Charles R. Lovell scite author profile

SUMMARYBiotic and abiotic surfaces in marine waters are rapidly colonized by microorganisms. Surface colonization and subsequent biofilm formation and development provide numerous advantages to these organisms and support critical ecological and biogeochemical functions in the changing marine environment. Microbial surface association also contributes to deleterious effects such as biofouling, biocorrosion, and the persistence and transmission of harmful or pathogenic microorganisms and their genetic determinants. The processes and mechanisms of colonization as well as key players among the surface-associated microbiota have been studied for several decades. Accumulating evidence indicates that specific cell-surface, cell-cell, and interpopulation interactions shape the composition, structure, spatiotemporal dynamics, and functions of surface-associated microbial communities. Several key microbial processes and mechanisms, including (i) surface, population, and community sensing and signaling, (ii) intraspecies and interspecies communication and interaction, and (iii) the regulatory balance between cooperation and competition, have been identified as critical for the microbial surface association lifestyle.

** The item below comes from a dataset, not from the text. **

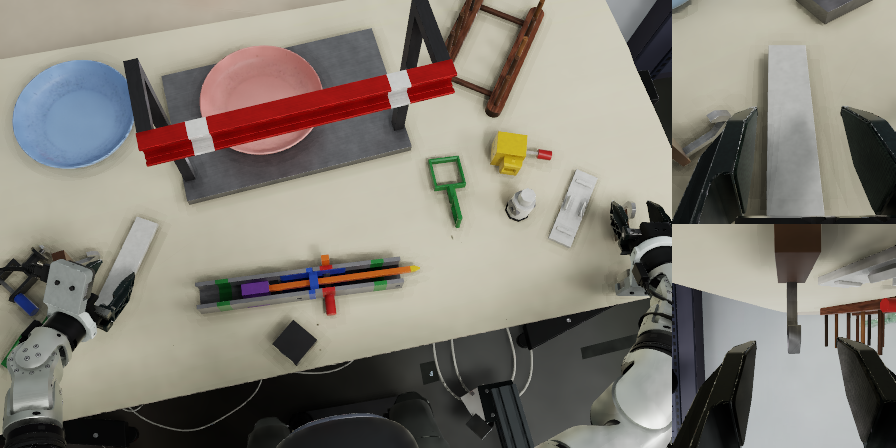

In this review, recent progress in the study of marine microbial surface colonization and biofilm development is synthesized and discussed. Major gaps in our knowledge remain. We pose questions for targeted investigation of surface-specific community-level microbial features, answers to which would advance our understanding of surface-associated microbial community ecology and the biogeochemical functions of these communities at levels from molecular mechanistic details through systems biological integration.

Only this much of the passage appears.